Background Factors of chronic pain due to hemiplegia or prolonged immobility are varied, there is osteoporosis (a rarefaction due to bone atrophy) as the cause. Osteoporotic patients with no evidence of fractures sometimes experience vague lower back pain. However, there have been few reports regarding the correlation between osteoporosis and pain-related behavior. Our previous studies have indicated that hindlimb-unloading induced bone loss and mechanical hyperalgesia in hindlimb of mice. We investigated the effects of teriparatide (PTH) on bone mass and pain-related behaviors in osteoporosis model mice with hindlimb unloading.

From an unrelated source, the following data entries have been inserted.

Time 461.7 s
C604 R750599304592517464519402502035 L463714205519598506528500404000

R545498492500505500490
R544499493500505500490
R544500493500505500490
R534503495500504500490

Objectives The objective of the current study was to investigate the effect of PTH on bone mass and pain-related behaviors in hindlimb-unloaded mice model of disuse osteoporosis.
Methods Male ddY mice (8 weeks old) were tail-suspended for 2 weeks and assigned to 3 groups; hindlimb-loaded mice treated with vehicle (control), hindlimb-unloaded mice treated with vehicle (HU), hindlimb-unloaded mice treated with PTH (HU-PTH)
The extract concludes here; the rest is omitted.